Aset rampasan KPK diproyeksikan menjadi polder resapan air
Pemkot Bekasi memproyeksikan tujuh bidang tanah tersebut sebagai polder resapan air. Rencana itu berkaitan dengan persoalan genangan dan banjir yang dihadapi wilayah Bekasi.
Melalui skema tersebut, lahan yang sebelumnya menjadi bagian dari barang rampasan negara tidak hanya kembali dikuasai negara. Aset itu juga dialihkan untuk mendukung kebutuhan publik melalui pembangunan infrastruktur penanganan banjir.
Aset tersebut berasal dari perkara korupsi yang telah berkekuatan hukum tetap atau inkrah dengan terpidana Dudy Jocom. Ia merupakan mantan Pejabat Pembuat Komitmen (PPK) Pusat Administrasi Keuangan dan Pengelolaan Aset Sekretariat Jenderal Kementerian Dalam Negeri.
Dudy Jocom terjerat perkara korupsi pembangunan gedung kampus Institut Pemerintahan Dalam Negeri (IPDN) di Riau, Minahasa, dan Gowa.
KPK pantau pemanfaatan aset selama satu tahun
Mungki menegaskan, proses pengelolaan aset rampasan KPK tidak berhenti pada penyerahan kepada Pemkot Bekasi. KPK akan melakukan pemantauan selama satu tahun untuk memastikan perubahan status administratif dan pemanfaatan lahan berjalan sesuai ketentuan.

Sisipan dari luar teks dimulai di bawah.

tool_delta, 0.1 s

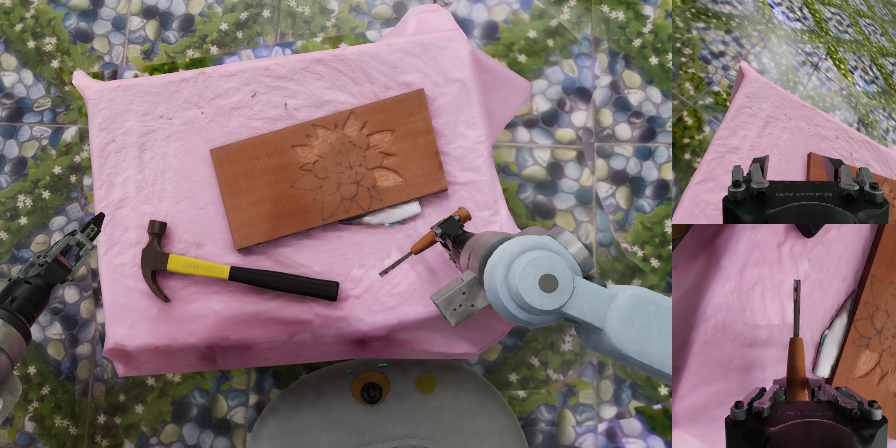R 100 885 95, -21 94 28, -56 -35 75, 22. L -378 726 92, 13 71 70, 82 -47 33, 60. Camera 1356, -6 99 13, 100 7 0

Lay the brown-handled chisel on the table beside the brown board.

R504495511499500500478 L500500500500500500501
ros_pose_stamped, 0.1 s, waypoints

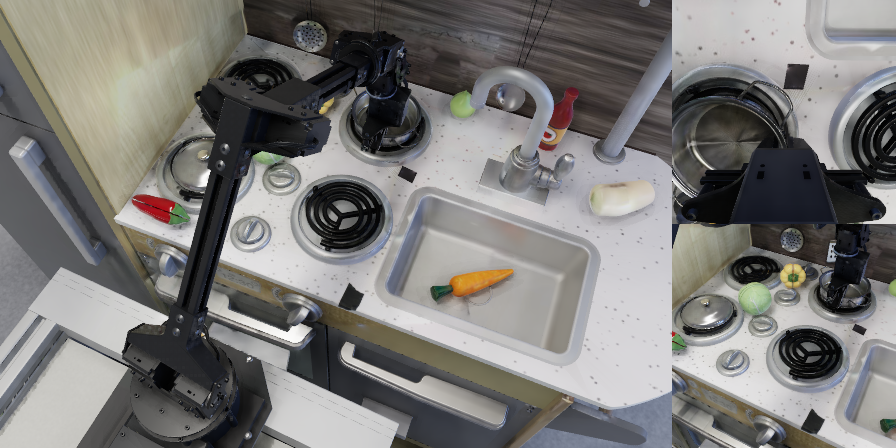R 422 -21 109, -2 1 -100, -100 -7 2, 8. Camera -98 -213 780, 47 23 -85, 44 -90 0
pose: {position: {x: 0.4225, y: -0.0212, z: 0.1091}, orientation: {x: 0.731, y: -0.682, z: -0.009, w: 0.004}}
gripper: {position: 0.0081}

Menurut Mungki, pengawasan tersebut mencakup proses balik nama aset kepada Pemkot Bekasi dan pencatatannya sebagai Barang Milik Daerah (BMD). KPK juga akan memastikan lahan digunakan sesuai peruntukannya.

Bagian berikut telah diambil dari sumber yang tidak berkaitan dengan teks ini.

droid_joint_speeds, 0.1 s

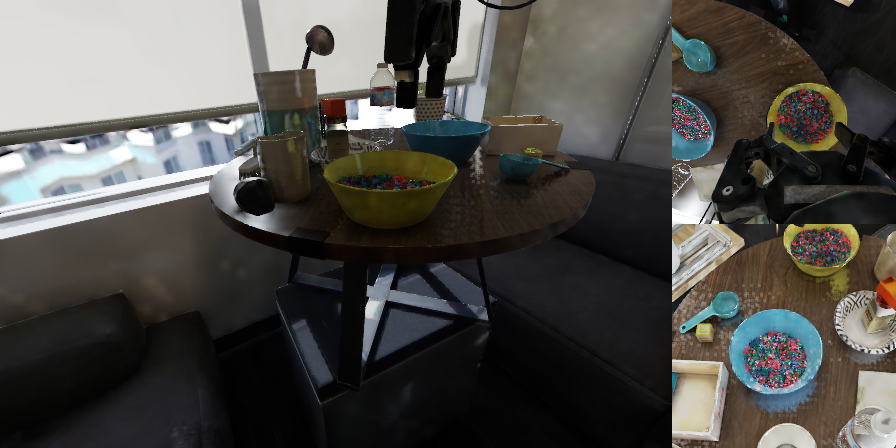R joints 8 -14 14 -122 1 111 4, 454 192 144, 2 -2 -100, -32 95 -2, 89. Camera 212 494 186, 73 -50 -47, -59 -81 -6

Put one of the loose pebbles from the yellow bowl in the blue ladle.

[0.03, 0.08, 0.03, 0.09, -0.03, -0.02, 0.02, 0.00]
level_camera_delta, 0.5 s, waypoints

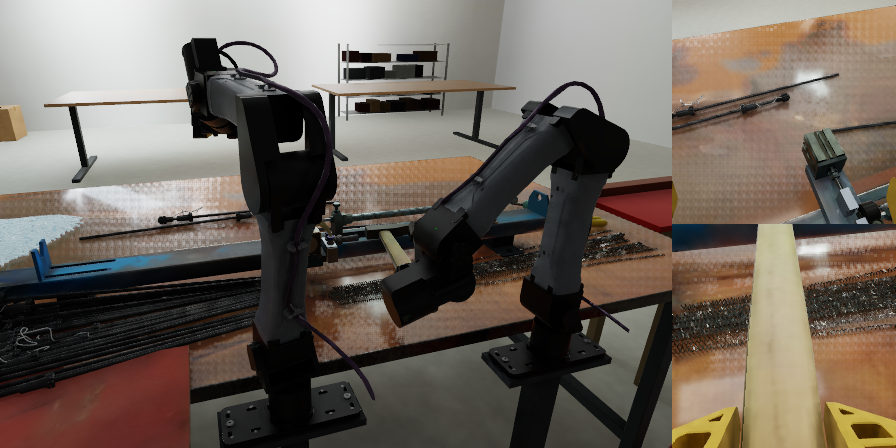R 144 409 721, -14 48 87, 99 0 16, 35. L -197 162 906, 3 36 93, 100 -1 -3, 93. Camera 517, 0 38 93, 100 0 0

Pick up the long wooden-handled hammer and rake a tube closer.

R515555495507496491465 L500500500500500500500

“Pertama, memastikan aset telah dibaliknamakan ke Pemkot Bekasi dan sudah tercatat Barang Milik Daerah (BMD). Kemudian, memastikan aset dimanfaatkan sesuai fungsinya,” katanya.

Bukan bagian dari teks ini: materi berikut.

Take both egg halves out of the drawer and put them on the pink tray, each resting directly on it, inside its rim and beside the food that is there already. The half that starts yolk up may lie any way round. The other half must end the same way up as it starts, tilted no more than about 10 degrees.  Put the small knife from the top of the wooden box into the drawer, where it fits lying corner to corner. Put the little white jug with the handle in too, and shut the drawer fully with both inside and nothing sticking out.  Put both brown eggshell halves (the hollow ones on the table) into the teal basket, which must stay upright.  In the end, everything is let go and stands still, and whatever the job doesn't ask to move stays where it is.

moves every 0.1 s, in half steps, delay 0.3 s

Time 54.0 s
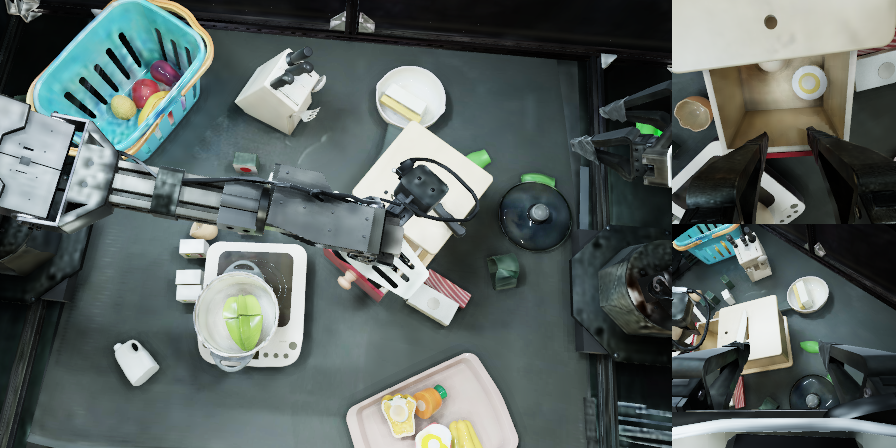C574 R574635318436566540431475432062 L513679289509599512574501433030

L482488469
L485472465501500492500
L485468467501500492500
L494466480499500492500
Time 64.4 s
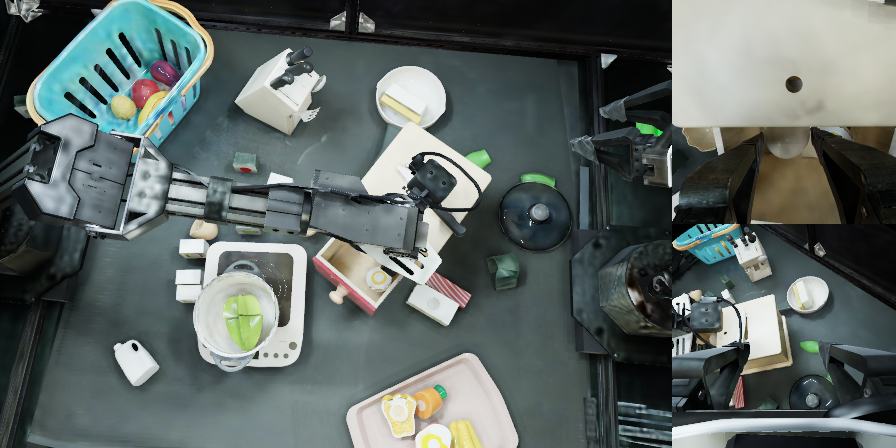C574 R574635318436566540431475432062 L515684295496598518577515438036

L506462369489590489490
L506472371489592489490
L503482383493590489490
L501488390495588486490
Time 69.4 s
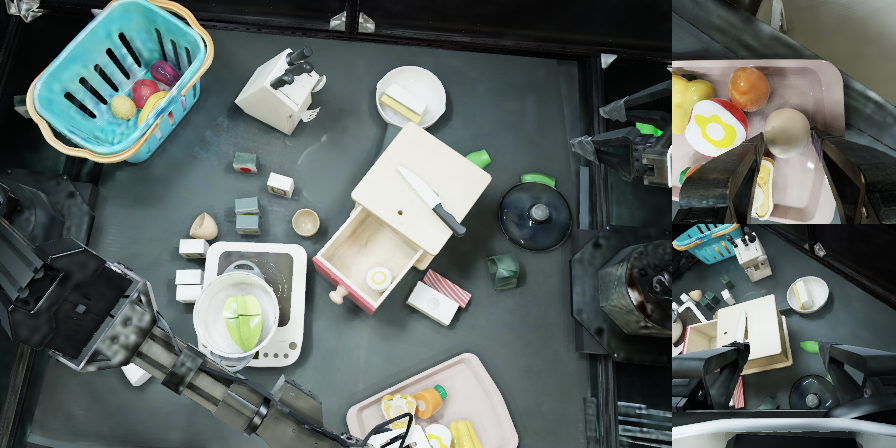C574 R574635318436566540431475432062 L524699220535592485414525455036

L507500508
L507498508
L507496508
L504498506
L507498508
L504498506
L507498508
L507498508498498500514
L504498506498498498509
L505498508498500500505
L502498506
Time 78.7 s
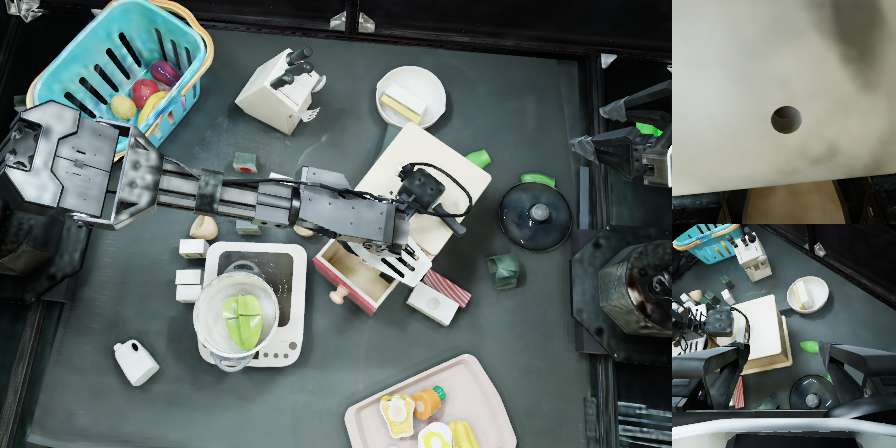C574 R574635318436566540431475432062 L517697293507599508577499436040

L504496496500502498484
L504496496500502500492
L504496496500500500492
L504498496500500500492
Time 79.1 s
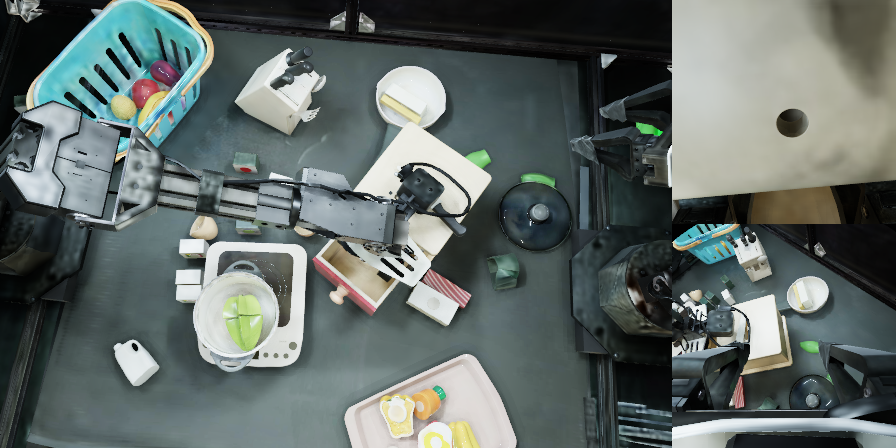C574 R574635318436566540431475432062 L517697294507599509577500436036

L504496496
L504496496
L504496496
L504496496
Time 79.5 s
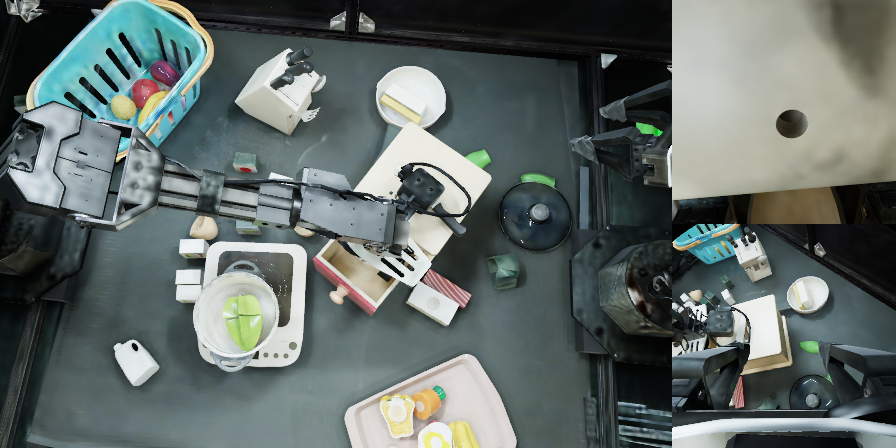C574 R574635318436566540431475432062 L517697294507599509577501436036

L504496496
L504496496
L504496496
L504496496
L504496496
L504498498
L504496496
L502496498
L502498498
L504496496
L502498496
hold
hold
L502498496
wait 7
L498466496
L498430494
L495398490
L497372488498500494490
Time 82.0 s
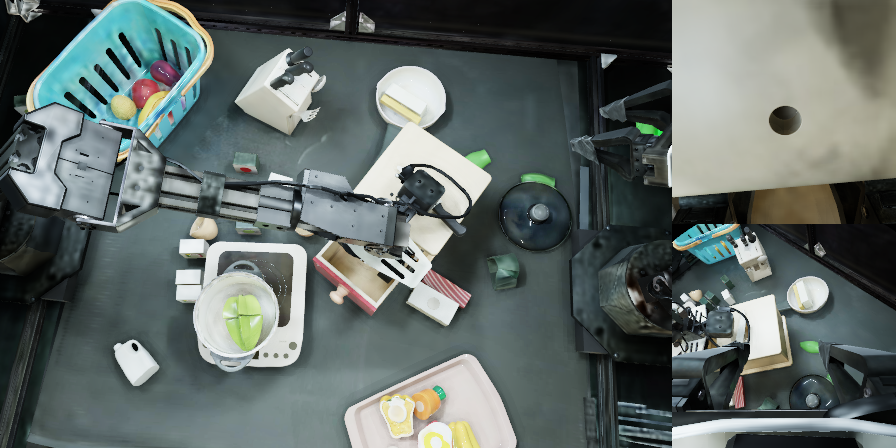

Dengan demikian, Pemkot Bekasi memiliki tanggung jawab untuk segera menuntaskan pencatatan aset, proses balik nama, serta pemanfaatan tujuh bidang tanah itu sebagai bagian dari penanganan banjir.
Pemkot Bekasi sebut aset masuk program prioritas
Wali Kota Bekasi Tri Adhianto Tjahyono mengapresiasi hibah aset tersebut. Ia menyatakan lahan yang diterima akan dimasukkan sebagai bagian dari program strategis prioritas daerah.
Tri mengatakan, optimalisasi aset tidak hanya ditujukan untuk mendukung pelayanan publik. Menurut dia, aset tersebut juga dapat memberikan manfaat ekonomi bagi daerah.
“Ini akan dijadikan salah satu program strategi prioritas daerah agar tindak lanjutnya cepat. Bagaimana ini juga bernilai manfaat untuk penerimaan asli daerah (PAD). Di samping sebagai pelayan masyarakat, kita harus bisa menghasilkan, memaksimalkan potensi dengan aset yang dimiliki,” ujar Tri.
Ia menilai pemanfaatan aset hasil rampasan untuk kebutuhan masyarakat merupakan contoh kolaborasi antarlembaga. Melalui kerja sama itu, hasil penindakan hukum dapat dialihkan menjadi manfaat yang dirasakan secara langsung oleh masyarakat.
“Ini salah satu contoh inovasi, pada akhirnya lebih optimal lagi, kesejahteraannya bisa dirasakan langsung masyarakat,” katanya.
Bagi KPK, pengawasan menjadi bagian penting dalam pemulihan aset agar prosesnya tidak berhenti pada serah terima administratif. Aset rampasan tersebut diharapkan benar-benar dimanfaatkan melalui pembangunan polder resapan air untuk mendukung penanganan banjir di Kota Bekasi.